At the company’s Malta, Ill., research facility, frosted glass keeps the automation group’s work secret, but Judd Maxwell, Syngenta’s head of North American Corn Product Placement, says the company is solving some of the technical problems involved in moving data quicker.
Planting many different lines of plants in a field used to involve people sitting on a planter, keeping track of samples and feeding them into a planting system. Now, automation using bar codes and precise planting technology allow research plots to be planted with fewer people.
The group uses 3D printing to test concepts. During a recent tour of the research facility, Maxwell showed a 3D printed concept of the Stock Crusher, a combine header add-on that tests the strength of stalks, which is important to evaluate standability.
A mix of sensors and a mechanical part pulls the stalk in and crushes it, dramatically reducing the amount of work involved in measuring stalk strength.
“So at every stalk, we’re actually able to measure kind of the rind strength of that stock, and that really can help us focus in on which hybrids have stronger stalk strength for us,” says Maxwell.
Previously, people would go into fields after plots had rotted or stalks had lodged, record data and do counts.
“We would see that data, and we’d only get that very sporadically, and it cost us a lot, because we’d have to take armies of people out there to collect all that data.”
The Malta site is closer to the farmer end of research for the company, says Tim Kelliher, head of crop trait and technology discovery for field crops at Syngenta Seeds.
Kelliher works at the Syngenta Seeds Research and Development Centre of Excellence near Raleigh-Durham in North Carolina, where 500 people work on advanced seed research. The company has a similar site in China. Syngenta is owned by ChemChina.
Kelliher often has to communicate with colleagues in China in the off-hours in the United States.

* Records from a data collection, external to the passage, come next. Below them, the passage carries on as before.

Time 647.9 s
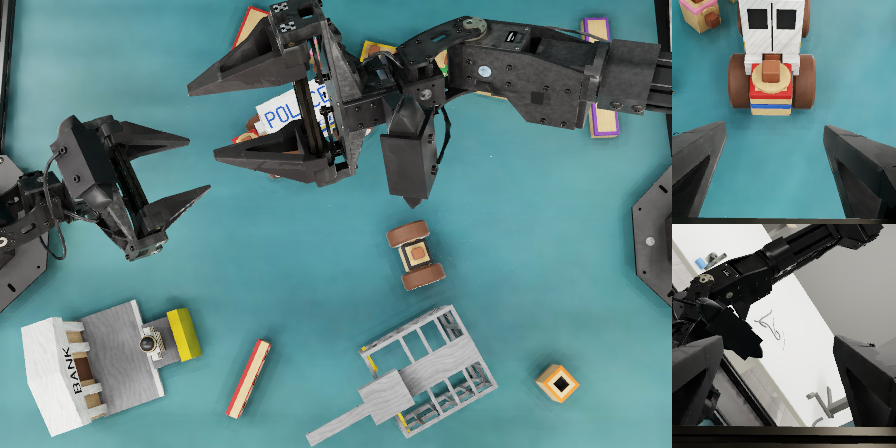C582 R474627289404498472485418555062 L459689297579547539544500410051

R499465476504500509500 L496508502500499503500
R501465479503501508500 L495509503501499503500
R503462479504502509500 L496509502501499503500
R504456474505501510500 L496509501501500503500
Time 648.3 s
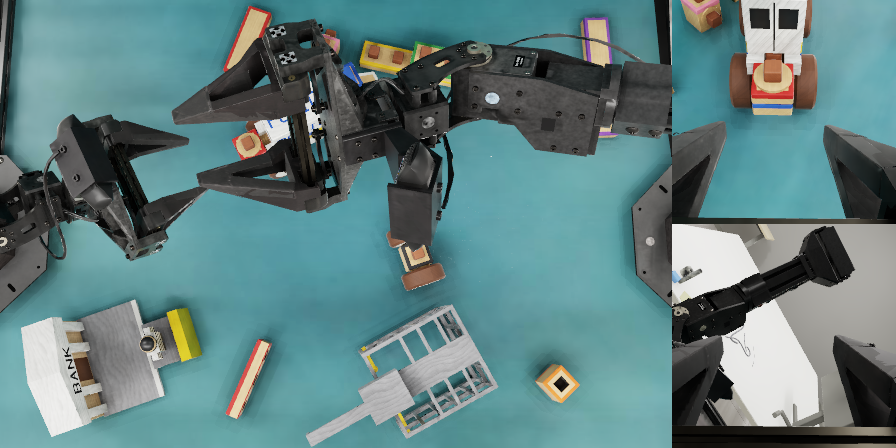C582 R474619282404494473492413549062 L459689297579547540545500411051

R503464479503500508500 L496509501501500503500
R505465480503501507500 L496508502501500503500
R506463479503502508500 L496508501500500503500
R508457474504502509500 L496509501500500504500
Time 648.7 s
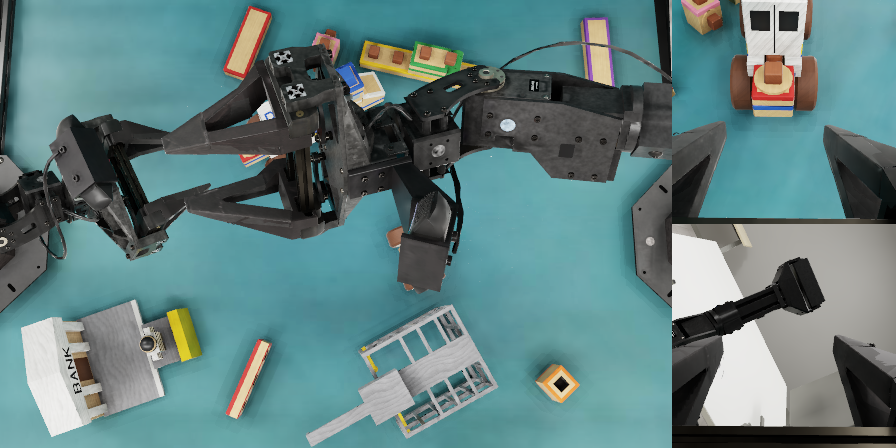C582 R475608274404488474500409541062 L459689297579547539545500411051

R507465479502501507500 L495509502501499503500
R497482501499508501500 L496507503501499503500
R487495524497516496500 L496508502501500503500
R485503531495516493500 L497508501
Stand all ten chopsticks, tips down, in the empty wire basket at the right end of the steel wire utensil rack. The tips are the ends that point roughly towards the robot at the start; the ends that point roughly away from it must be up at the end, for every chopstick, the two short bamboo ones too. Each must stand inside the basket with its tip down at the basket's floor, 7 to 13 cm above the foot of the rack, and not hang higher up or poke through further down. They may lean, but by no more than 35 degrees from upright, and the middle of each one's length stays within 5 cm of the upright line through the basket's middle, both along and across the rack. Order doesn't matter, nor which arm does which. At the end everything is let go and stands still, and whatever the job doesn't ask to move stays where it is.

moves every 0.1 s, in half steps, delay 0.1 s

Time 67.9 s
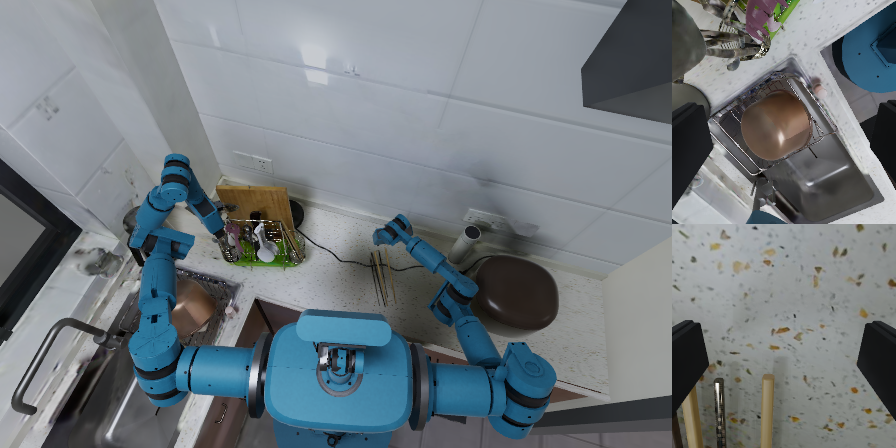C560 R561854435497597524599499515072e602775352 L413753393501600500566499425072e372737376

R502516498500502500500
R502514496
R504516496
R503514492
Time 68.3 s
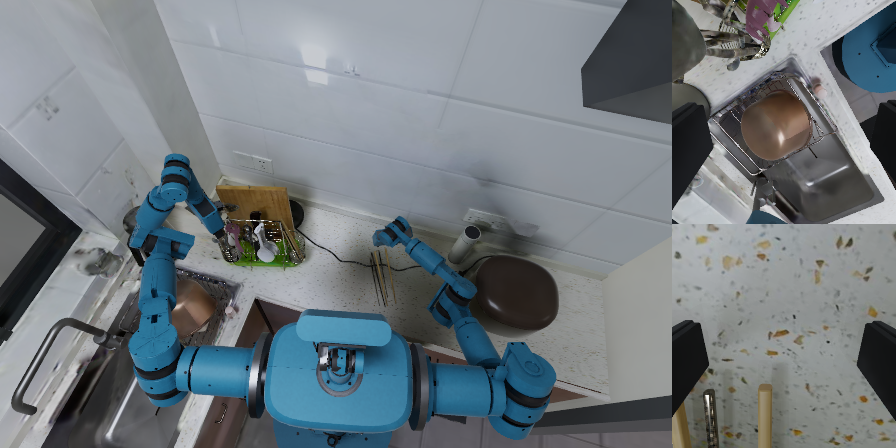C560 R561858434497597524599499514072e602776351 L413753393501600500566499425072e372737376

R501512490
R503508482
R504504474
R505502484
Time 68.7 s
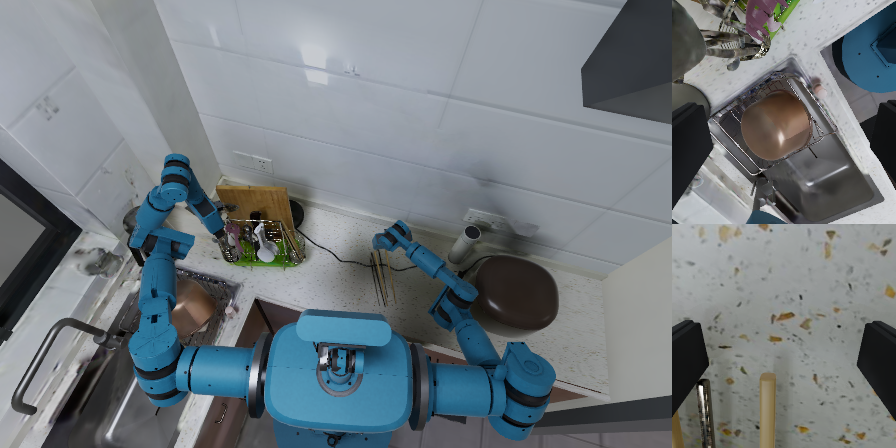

“It’s really fantastic to be able to have that kind of 24 hours of innovation, and to have a tremendous talent base, both in China and in the U.S.”
Kelliher works in discovery research. He says discovery to planting in a farmer’s field can take 10 to 15 years.
“You can think of it as a broadening, an opening funnel, because we have to, once we discover something that’s really good, we’ve got to be able to deploy that or bring it to all of the different varieties.”
Maxwell’s job is to funnel the potentially millions of genetic options to individual soybean varieties and corn hybrids that sell. That’s the type of work done at the Malta research facility, using new technology to make genetic selection quicker and more accurate.
“The interface between these groups and the speed and precision at which we can discover something new and deploy it into those varieties that we’re focusing on is, actually, is one of the biggest challenges in the industry,” says Kelliher.